Registered: 12/06/06
Posts: 196
Loc: Palo Alto, CA, USA
Hi Tim,

Not bad. You need to finish it and get it published, then we can read it at our leisure. Just make sure you tell us when it hits the market.

Dr. R.

#22457 - 06/27/07 10:45 PM Re: The Chronicles of a Vast World [Re: dr_rocket]
Tim Offline
Senior Member

Registered: 08/16/06
Posts: 192
Loc: California
Oh, thanks. Yeah, well that might take a while since I am still in high school. But so far I have at least 50 coherent stories spanning many millenia on this fictional planet. In fact, i havent even named it yet; possibly Anthos, although that would contradict the space republic federation's name.

#22501 - 06/28/07 09:35 PM Re: The Chronicles of a Vast World [Re: Tim]
dr_rocket Offline

Registered: 12/06/06
Posts: 196
Loc: Palo Alto, CA, USA
Hi Tim,

Don't worry about being in high school. Plenty of people start their career young. You might have to suffer a few rejections at the hand of publishers - complaining about style, age or whatever. Nothing is or can stop you but your own lack of will.

As far as that goes don't even worry about polishing your style. To see what I mean look at Heinlein's first novel "For Us the Living: A Comedy of Customs" (1939) It's nothing like his more polished mature style, say in "The Moon is a Harsh Mistress" (1966, Hugo 1967).
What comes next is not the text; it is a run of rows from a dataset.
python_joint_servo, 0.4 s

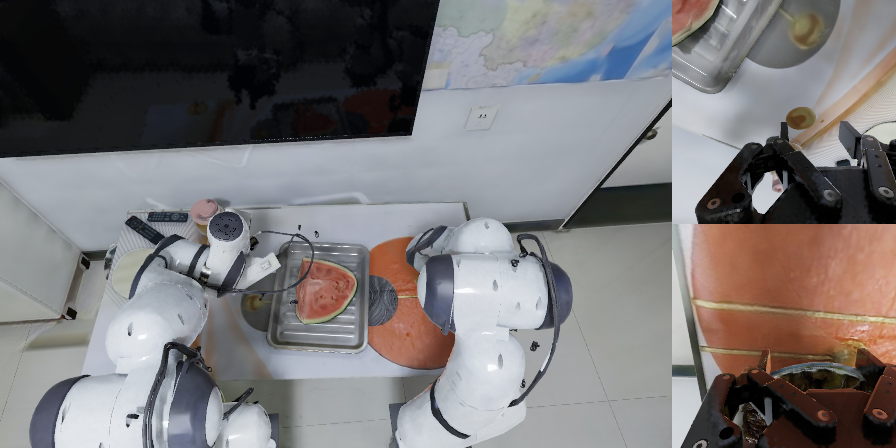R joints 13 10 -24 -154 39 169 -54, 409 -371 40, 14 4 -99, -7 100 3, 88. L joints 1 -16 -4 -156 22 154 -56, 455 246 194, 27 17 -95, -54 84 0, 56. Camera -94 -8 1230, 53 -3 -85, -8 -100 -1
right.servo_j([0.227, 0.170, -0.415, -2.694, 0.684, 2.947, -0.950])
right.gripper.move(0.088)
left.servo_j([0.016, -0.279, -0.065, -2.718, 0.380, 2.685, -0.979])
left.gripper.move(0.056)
In any case, with all the crap that's out there, you could hardly do worse. After you get that first one in print you will be off like a rocket.

Good Luck,

Dr. R.

#22514 - 06/29/07 06:11 AM Re: The Chronicles of a Vast World [Re: dr_rocket]
Wolfman Offline
Senior Member

Registered: 04/17/06
Posts: 264
Loc: Pago Pago, American Samoa
Tim, you go, Boy. I have long said what the world needs is more Science Fiction writers. Almost any Scientist you talk to or see interviewed, when asked the question, "How did you become interested in Science?", will respond. "When I was a kid, I read this book..."
One piece of advice; Read, Read, Read. The works of other successful Sci-Fi writers. Start with this, by Harlan Ellison - "I Have No Mouth and I Must Scream".

All the best!

#22533 - 06/30/07 04:01 AM Re: The Chronicles of a Vast World [Re: Wolfman]
Ellis Offline

Registered: 01/08/07
Posts: 1490
Loc: Australia
I liked your story very much Tim. It is thoughtful and lively at the same time. Don't worry too much about publishing and the opinion of others at this stage. Just write!(And take Wolf's advice to read---heaps). Good SF is hard to find, and it will be great to see you succeed.